Под влиянием всего передуманного Авенир Евстигнеевич уселся за стол, чтобы изложить письменно свои мысли как в отношении ревизии «Центроколмасса», так равно и в отношении возникшего дела «о подрыве авторитета».
«Я полагаю, — начал он, — что дело вовсе не в подрыве авторитета. Я с собой не носил динамита, да и не являются работники «Центроколмасса» гранитом, чтобы «подрывать» их. Почему я вторично заинтересовался делами «Центроколмасса» — об этом я писал уже в своей докладной: меня смущала мнимая нагрузка. Я выяснил, и вам теперь тоже известны ее причины.
Теперь я пишу не о причинах, а о следствии. Что является причиной возникновения учреждений, подобных «Центроколмассу»? Наша отсталая крестьянская страна. Подобные учреждения не создают ценностей, а делают лишь отношения, да и то недобропорядочного качества. А я полагаю: сначала надо создать вещи, а затем, если понадобится, и отношения. У нас наоборот — строят отношения без вещей, отчего хозяйство становится обветшалым.
Можно ли посредством бумаг рационализировать маломощные хозяйства? — Нет.
Деревне нужны мощные факторы экономического порядка, а не руководство бумажными отношениями. Экономический фактор сам притянет крестьянина-индивидуалиста к рационализации маломощных хозяйств и коллективизации.
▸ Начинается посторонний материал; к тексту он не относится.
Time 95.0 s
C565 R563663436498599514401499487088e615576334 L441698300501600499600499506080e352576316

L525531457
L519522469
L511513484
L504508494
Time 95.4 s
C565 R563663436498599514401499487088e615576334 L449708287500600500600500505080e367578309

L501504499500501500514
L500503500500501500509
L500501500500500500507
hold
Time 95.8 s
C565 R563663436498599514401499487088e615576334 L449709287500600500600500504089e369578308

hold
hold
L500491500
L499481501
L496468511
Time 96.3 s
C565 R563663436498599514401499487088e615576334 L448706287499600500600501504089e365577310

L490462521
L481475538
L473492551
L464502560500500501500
Центроколмассовский аппарат и его периферия поглощают те средства, которые бы возродили крупные экономические факторы.
Вот где истинная причина оскорбления мною центроколмассовских работников, а отнюдь не в подрыве авторитета работников, которые, к слову сказать, на периферии не пользуются авторитетом. Сам «Центроколмасс», по-моему, есть ненужная надстройка к ряду других учреждений.
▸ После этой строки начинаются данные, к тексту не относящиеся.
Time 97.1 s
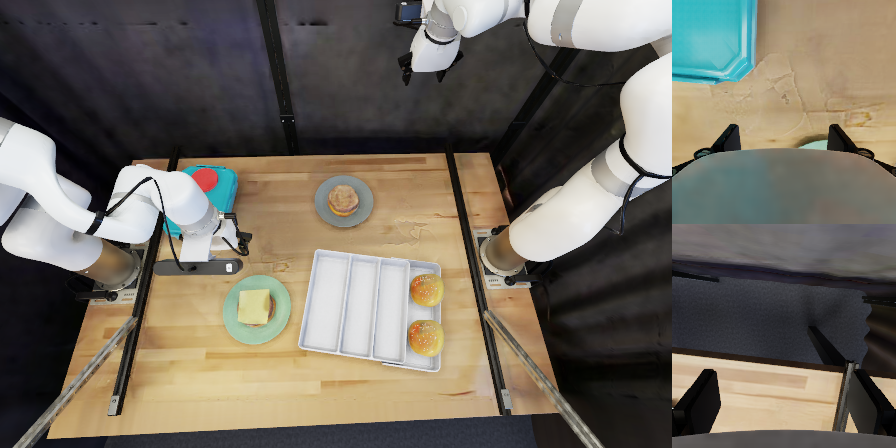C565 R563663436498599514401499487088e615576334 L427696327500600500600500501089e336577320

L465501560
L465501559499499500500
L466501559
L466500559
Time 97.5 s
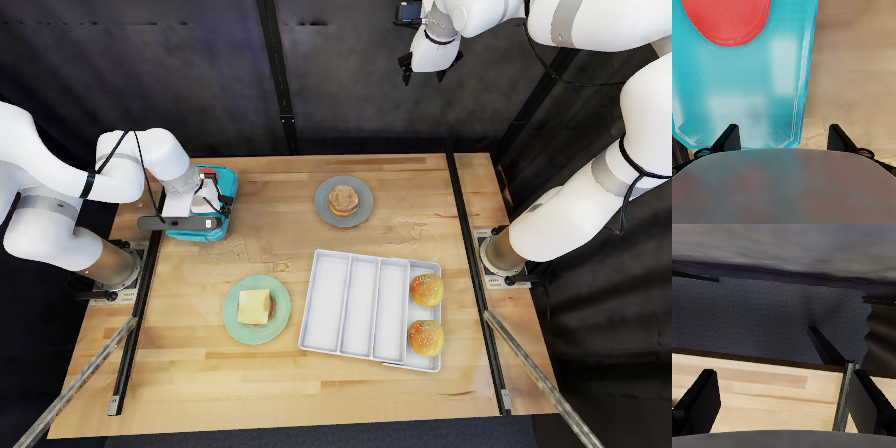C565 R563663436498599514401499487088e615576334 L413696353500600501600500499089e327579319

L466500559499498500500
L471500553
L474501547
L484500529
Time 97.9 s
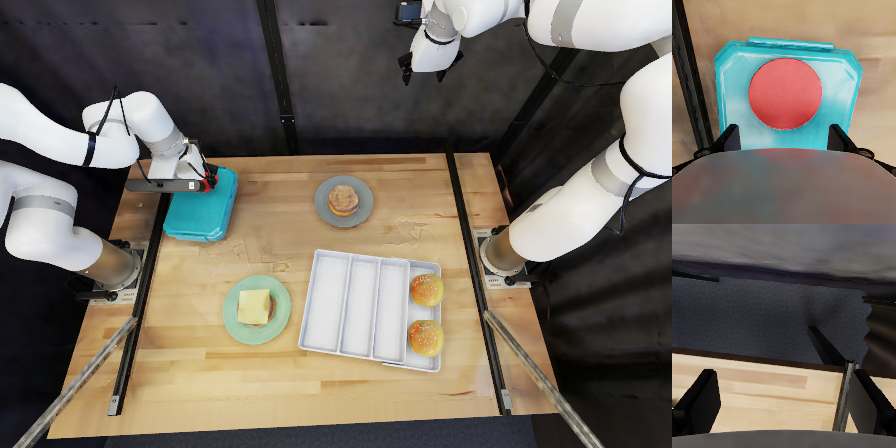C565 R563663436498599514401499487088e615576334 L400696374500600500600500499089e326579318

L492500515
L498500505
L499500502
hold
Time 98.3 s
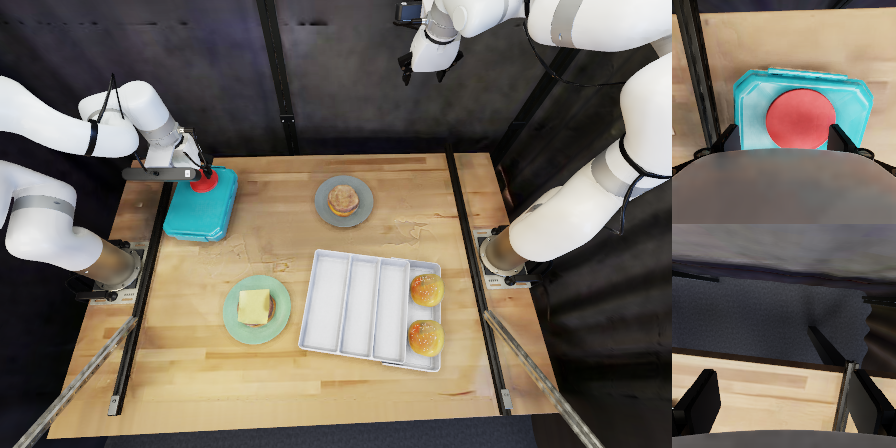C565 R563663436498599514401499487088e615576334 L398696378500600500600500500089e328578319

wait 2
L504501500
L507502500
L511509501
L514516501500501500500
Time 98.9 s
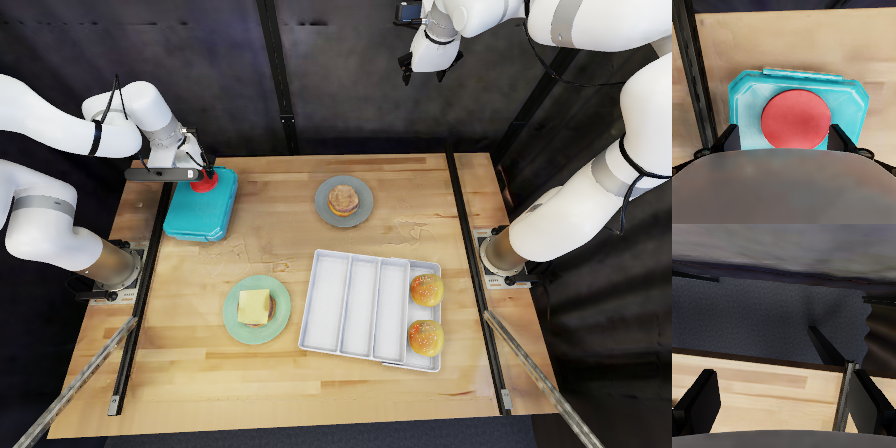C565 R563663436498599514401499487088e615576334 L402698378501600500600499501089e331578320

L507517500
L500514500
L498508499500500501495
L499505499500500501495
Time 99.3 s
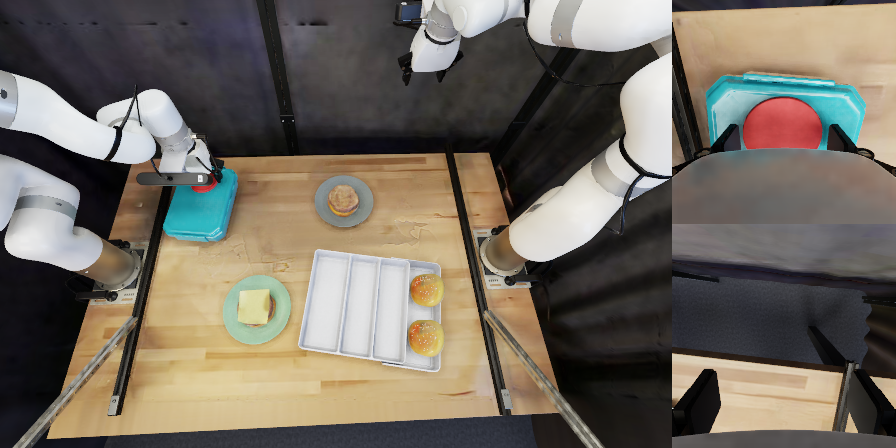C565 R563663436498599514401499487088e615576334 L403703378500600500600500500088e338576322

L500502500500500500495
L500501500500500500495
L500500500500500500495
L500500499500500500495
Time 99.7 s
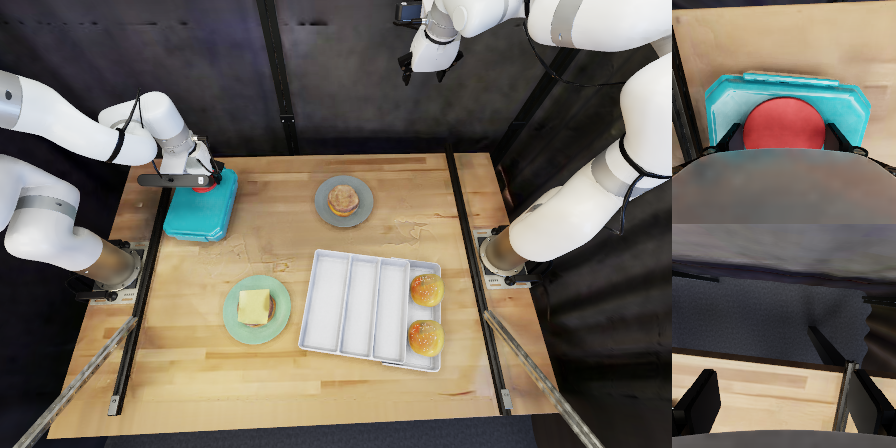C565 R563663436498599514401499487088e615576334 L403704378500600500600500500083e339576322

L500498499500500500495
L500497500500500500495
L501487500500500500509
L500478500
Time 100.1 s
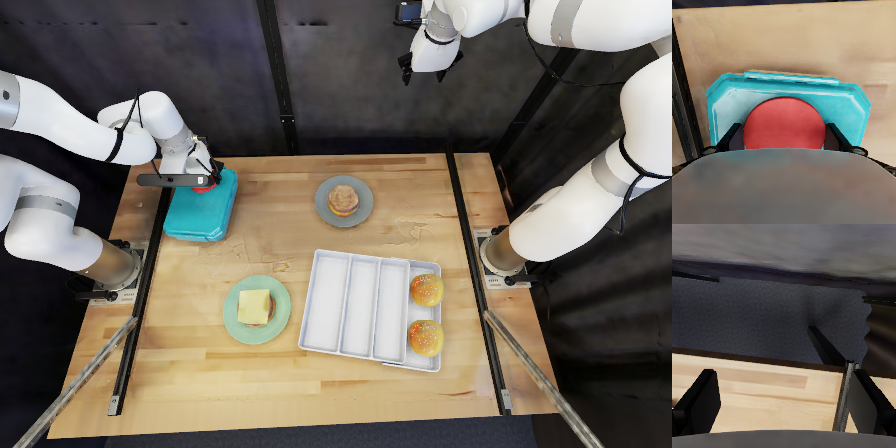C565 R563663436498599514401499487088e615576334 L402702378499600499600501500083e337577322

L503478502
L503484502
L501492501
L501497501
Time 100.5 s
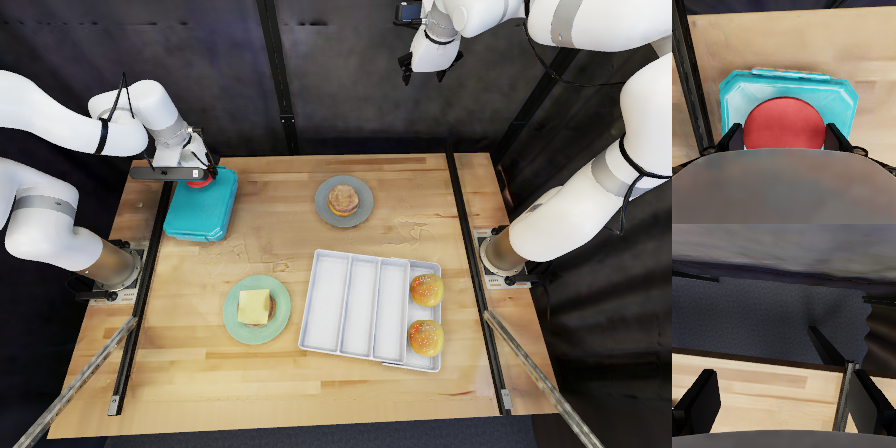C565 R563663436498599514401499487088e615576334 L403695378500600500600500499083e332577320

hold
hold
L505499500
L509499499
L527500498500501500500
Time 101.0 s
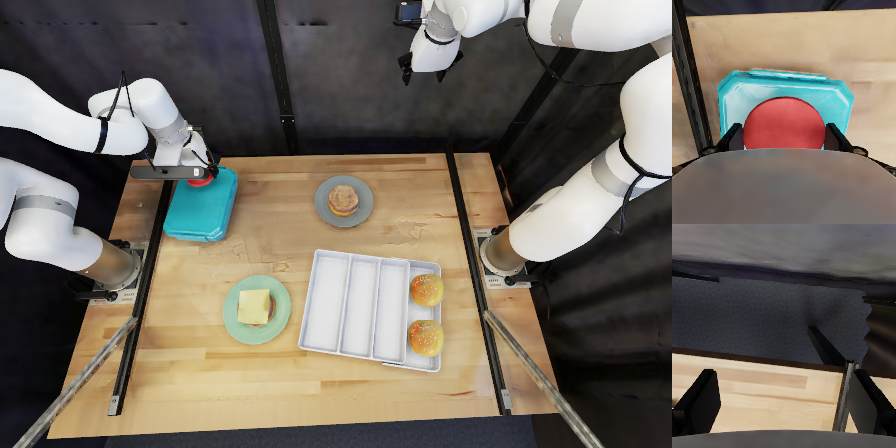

Отсюда и озлобление ко мне, высказавшему подобные мысли. А что предосудительного в том, что я фигурально стремился изобразить корову, которую посасывают центроколмассовцы? Я делал это не для того, чтобы оскорбить кого-либо, а убедить.
По существу второго пункта, по поводу подрыва выдвиженчества, скажу одно: я за выдвиженчество, но не за такое. Я против выдвижения ради бороды и мужицкого вида. В этом я предусматриваю некоторый русский паскудный патриотизм: если раньше говорили: «шапками закидаем», то нынче можно сказать: «управляем посредством лаптей и длиннобородства». Это не достижение, а невежество. Надо выдвигать за крепкий ум, а не ради длинной бороды».
Авенир Евстигнеевич перечитал заявление несколько раз, не решаясь его подписать. Он думал о том, насколько правильно высказал свой взгляд и приемлем ли он с марксистской точки зрения. Но так как марксизм он воспринял только чутьем, а не постиг разумом, то размышления ни к чему не привели. И он крупными буквами подписался, делая росчерк завитушкой: «Авенир Крученых».
ПОЕЗДКА НА ПЕРИФЕРИЮ
Если в жизни ты бредешь узкой тропинкой, да будет благословен путь твой: ибо каждая корова, возвращающаяся из стада, бредет тропою своею.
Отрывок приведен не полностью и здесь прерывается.